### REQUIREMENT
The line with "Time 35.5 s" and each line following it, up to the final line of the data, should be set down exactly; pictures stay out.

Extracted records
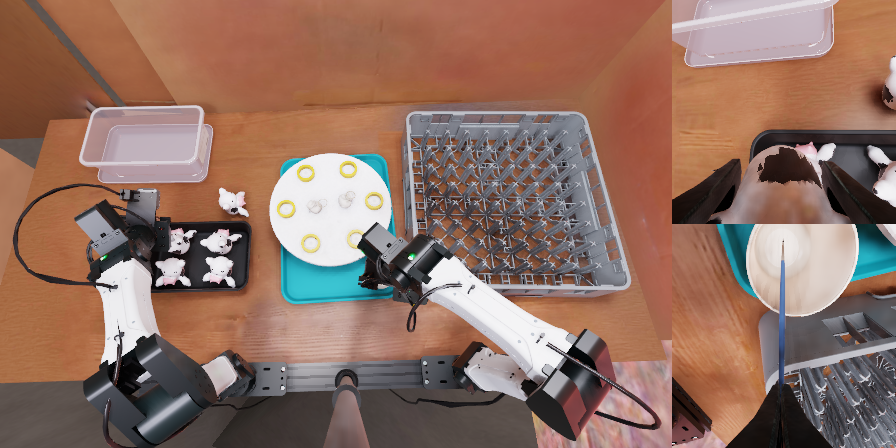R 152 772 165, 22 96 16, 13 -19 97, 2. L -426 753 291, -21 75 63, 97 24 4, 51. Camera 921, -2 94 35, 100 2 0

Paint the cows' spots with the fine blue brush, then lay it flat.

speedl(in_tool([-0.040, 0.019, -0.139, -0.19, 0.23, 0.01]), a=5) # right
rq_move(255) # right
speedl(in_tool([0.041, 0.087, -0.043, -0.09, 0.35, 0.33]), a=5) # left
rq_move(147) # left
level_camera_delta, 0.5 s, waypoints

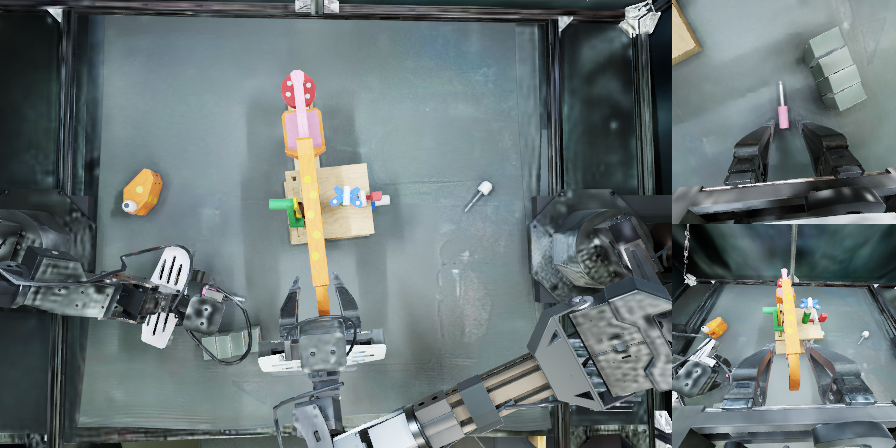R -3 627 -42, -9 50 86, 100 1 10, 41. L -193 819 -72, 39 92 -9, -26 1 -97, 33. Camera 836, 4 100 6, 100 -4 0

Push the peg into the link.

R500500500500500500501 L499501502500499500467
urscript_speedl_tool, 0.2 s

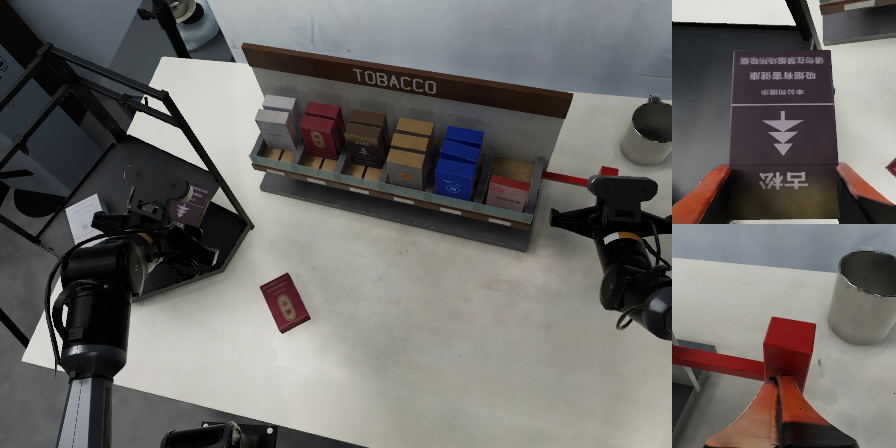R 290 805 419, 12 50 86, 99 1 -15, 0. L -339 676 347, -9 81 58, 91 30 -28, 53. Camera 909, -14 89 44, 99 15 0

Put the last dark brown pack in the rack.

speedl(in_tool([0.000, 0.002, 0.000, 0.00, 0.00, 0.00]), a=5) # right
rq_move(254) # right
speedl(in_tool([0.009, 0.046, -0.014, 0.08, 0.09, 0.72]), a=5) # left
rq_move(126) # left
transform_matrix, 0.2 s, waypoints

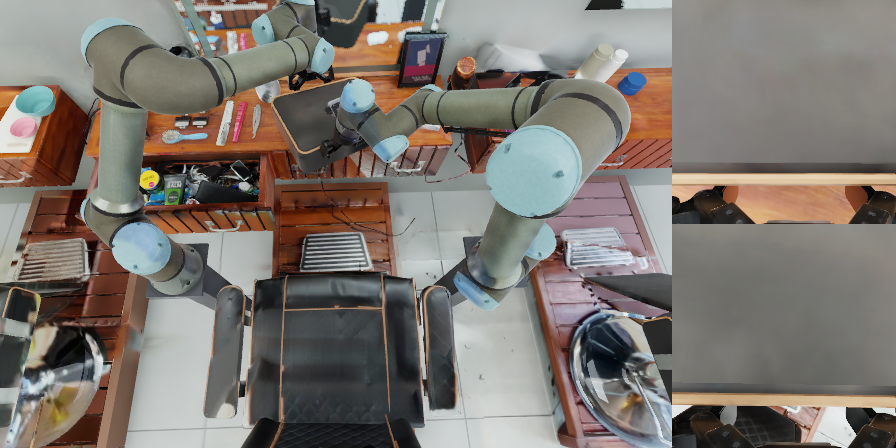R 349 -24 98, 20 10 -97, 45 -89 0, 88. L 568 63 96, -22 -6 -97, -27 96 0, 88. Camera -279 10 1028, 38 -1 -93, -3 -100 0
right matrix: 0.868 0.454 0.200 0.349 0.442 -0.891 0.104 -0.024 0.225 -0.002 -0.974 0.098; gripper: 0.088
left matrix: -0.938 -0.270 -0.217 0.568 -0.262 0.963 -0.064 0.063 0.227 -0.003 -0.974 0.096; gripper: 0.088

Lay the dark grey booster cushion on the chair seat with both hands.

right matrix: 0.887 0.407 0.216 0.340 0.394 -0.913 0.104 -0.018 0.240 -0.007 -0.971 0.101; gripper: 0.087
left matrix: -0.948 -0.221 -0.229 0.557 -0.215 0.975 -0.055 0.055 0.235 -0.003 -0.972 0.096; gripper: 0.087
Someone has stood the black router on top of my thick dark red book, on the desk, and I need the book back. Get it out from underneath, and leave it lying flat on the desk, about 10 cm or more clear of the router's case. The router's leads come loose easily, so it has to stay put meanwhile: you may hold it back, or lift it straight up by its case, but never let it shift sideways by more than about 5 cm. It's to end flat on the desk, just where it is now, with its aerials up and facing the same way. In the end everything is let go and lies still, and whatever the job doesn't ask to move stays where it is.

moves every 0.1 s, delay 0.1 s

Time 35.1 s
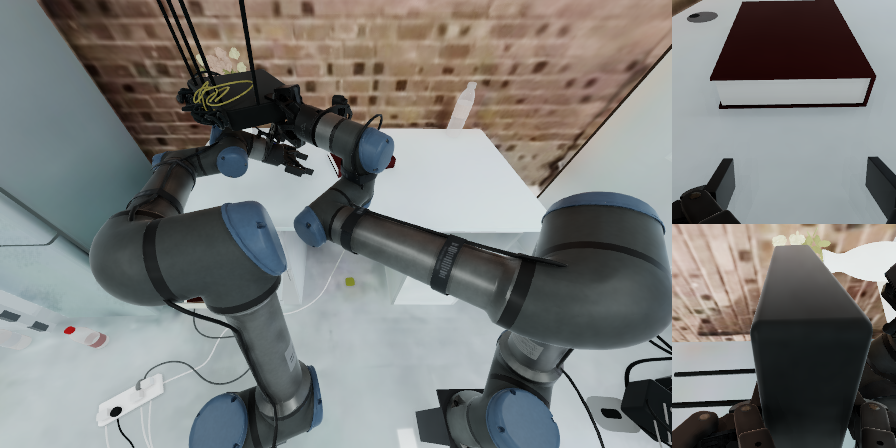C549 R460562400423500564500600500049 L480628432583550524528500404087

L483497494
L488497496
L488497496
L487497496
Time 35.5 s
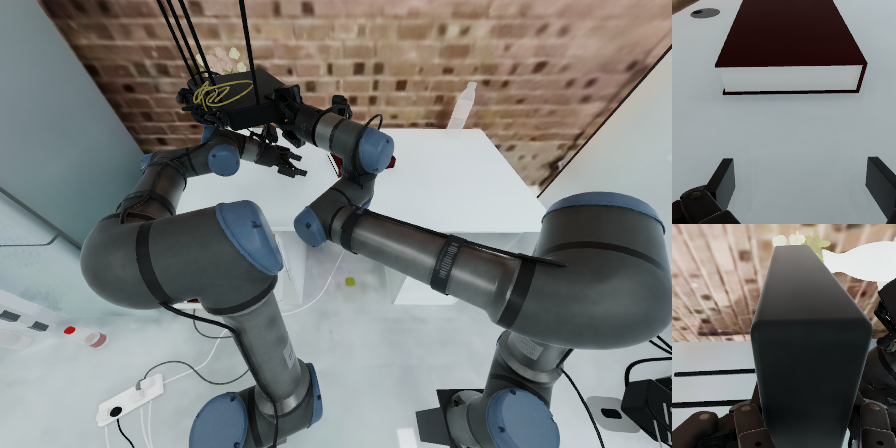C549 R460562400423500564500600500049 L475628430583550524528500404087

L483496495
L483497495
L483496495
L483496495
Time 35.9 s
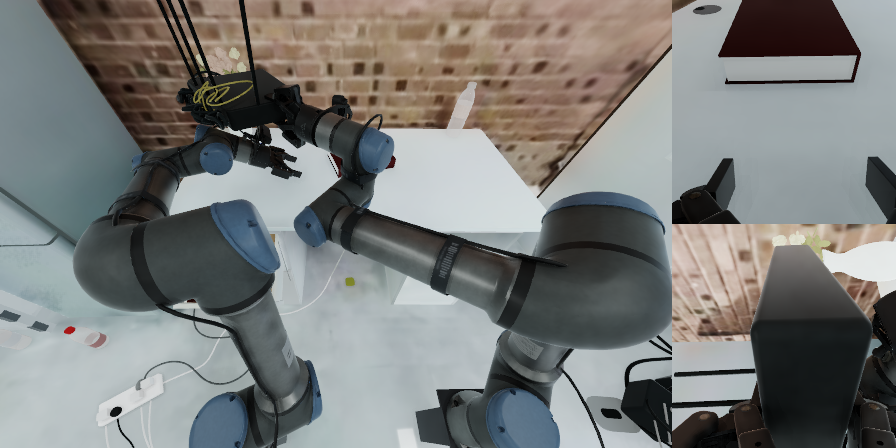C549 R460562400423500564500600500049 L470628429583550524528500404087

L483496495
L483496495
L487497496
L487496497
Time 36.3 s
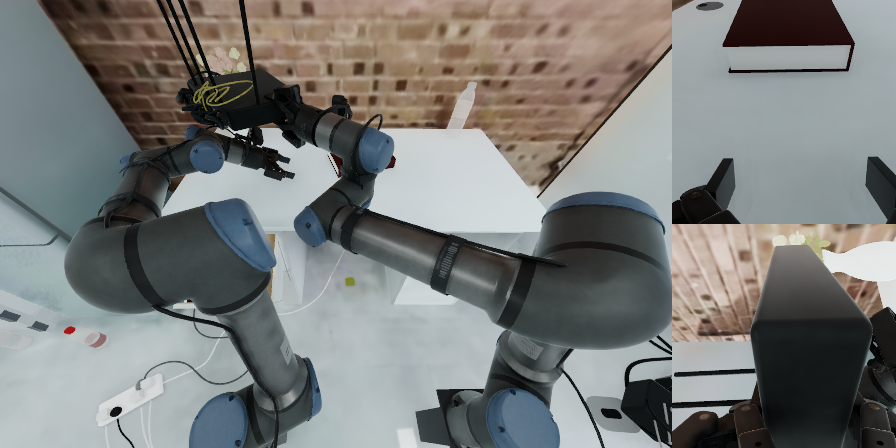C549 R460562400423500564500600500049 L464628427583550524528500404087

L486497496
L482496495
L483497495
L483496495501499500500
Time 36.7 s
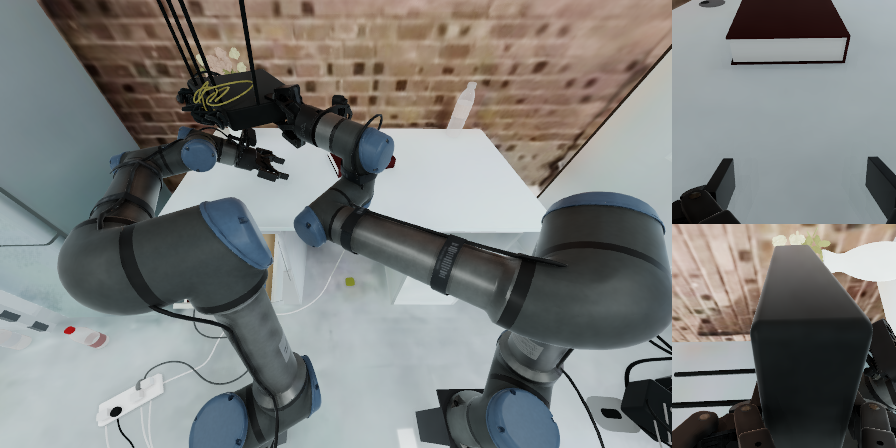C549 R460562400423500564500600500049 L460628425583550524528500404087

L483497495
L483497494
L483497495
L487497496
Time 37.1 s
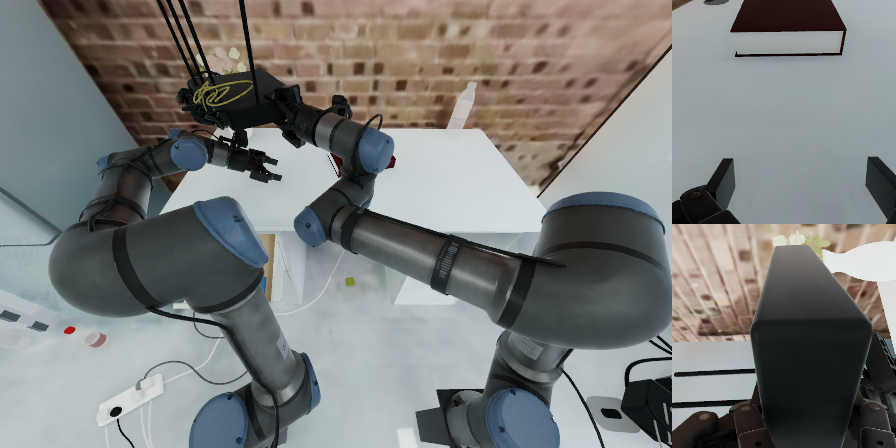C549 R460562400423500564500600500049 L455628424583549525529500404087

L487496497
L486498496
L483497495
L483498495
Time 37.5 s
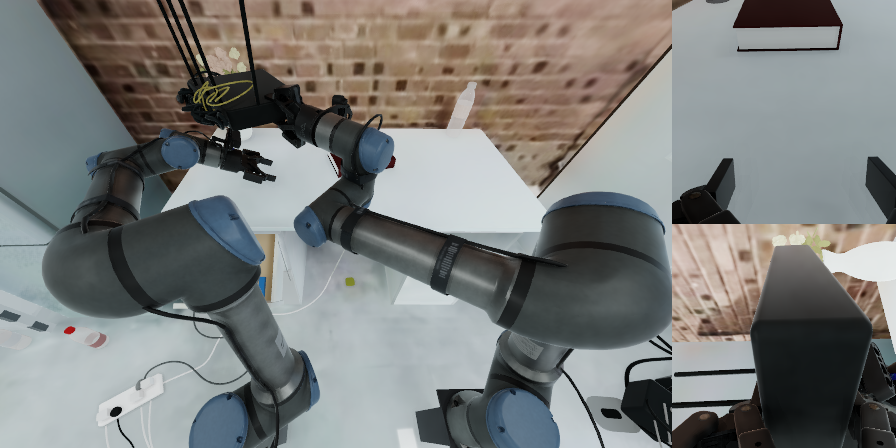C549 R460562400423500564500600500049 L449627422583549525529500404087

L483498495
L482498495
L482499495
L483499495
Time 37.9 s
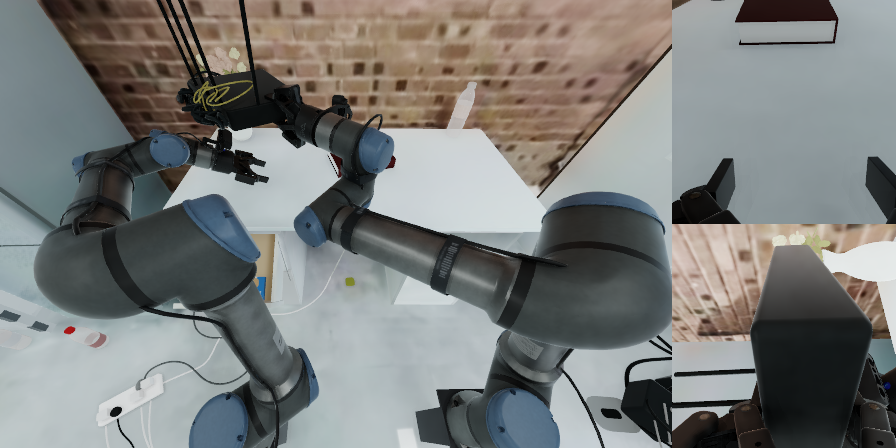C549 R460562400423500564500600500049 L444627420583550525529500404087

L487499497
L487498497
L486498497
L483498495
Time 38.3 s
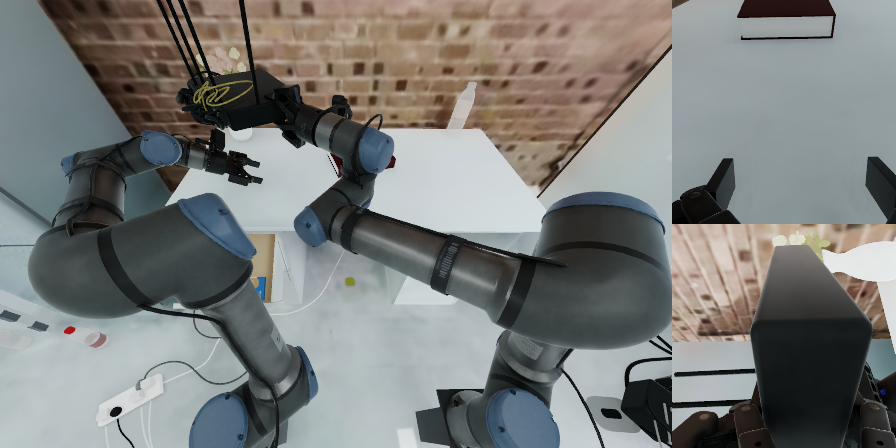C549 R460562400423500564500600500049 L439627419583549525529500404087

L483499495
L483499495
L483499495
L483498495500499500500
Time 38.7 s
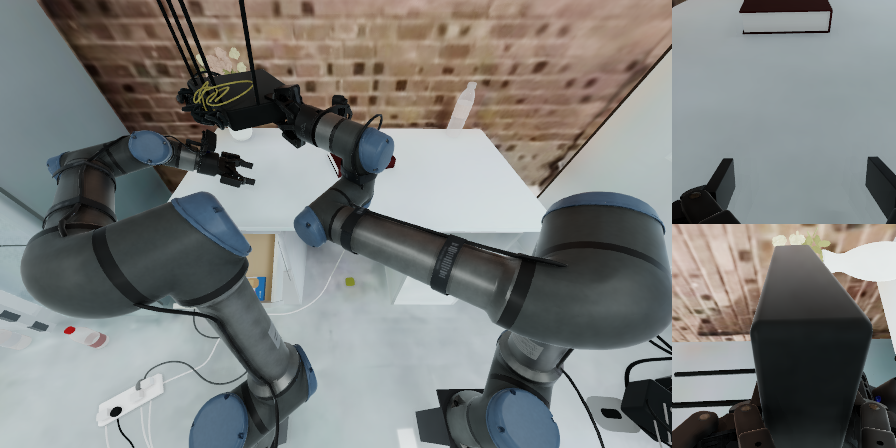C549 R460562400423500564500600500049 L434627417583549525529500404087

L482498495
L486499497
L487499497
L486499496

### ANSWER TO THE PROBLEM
Time 35.5 s
C549 R460562400423500564500600500049 L475628430583550524528500404087

L483496495
L483497495
L483496495
L483496495
Time 35.9 s
C549 R460562400423500564500600500049 L470628429583550524528500404087

L483496495
L483496495
L487497496
L487496497
Time 36.3 s
C549 R460562400423500564500600500049 L464628427583550524528500404087

L486497496
L482496495
L483497495
L483496495501499500500
Time 36.7 s
C549 R460562400423500564500600500049 L460628425583550524528500404087

L483497495
L483497494
L483497495
L487497496
Time 37.1 s
C549 R460562400423500564500600500049 L455628424583549525529500404087

L487496497
L486498496
L483497495
L483498495
Time 37.5 s
C549 R460562400423500564500600500049 L449627422583549525529500404087

L483498495
L482498495
L482499495
L483499495
Time 37.9 s
C549 R460562400423500564500600500049 L444627420583550525529500404087

L487499497
L487498497
L486498497
L483498495
Time 38.3 s
C549 R460562400423500564500600500049 L439627419583549525529500404087

L483499495
L483499495
L483499495
L483498495500499500500
Time 38.7 s
C549 R460562400423500564500600500049 L434627417583549525529500404087

L482498495
L486499497
L487499497
L486499496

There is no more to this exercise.